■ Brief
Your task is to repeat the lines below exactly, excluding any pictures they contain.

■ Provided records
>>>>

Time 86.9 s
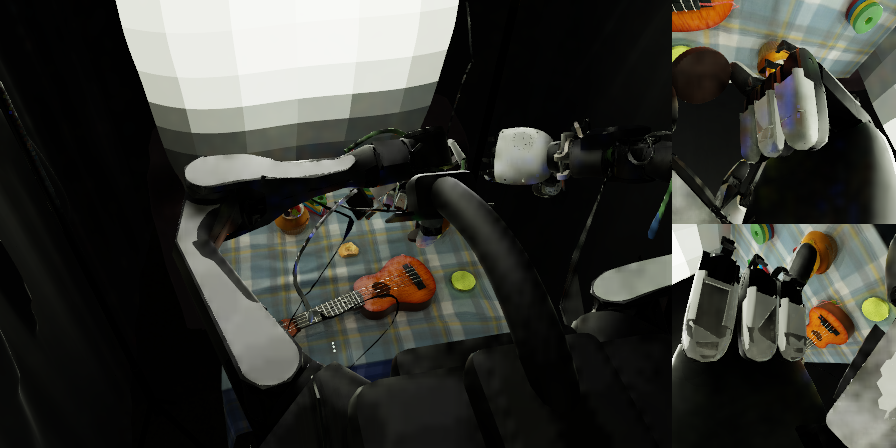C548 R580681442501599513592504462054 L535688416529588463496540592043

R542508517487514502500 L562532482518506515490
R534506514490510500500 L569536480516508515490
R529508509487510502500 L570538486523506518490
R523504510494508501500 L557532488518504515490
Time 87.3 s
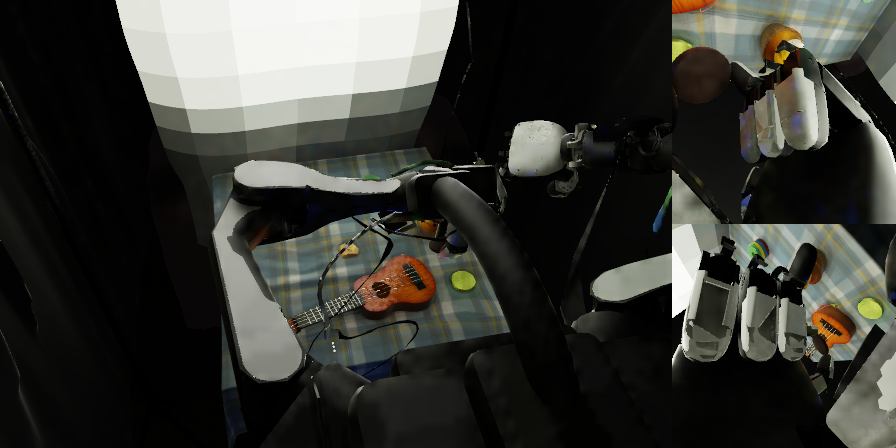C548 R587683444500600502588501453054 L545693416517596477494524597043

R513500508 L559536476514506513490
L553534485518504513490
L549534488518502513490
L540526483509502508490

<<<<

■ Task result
Time 86.9 s
C548 R580681442501599513592504462054 L535688416529588463496540592043

R542508517487514502500 L562532482518506515490
R534506514490510500500 L569536480516508515490
R529508509487510502500 L570538486523506518490
R523504510494508501500 L557532488518504515490
Time 87.3 s
C548 R587683444500600502588501453054 L545693416517596477494524597043

R513500508 L559536476514506513490
L553534485518504513490
L549534488518502513490
L540526483509502508490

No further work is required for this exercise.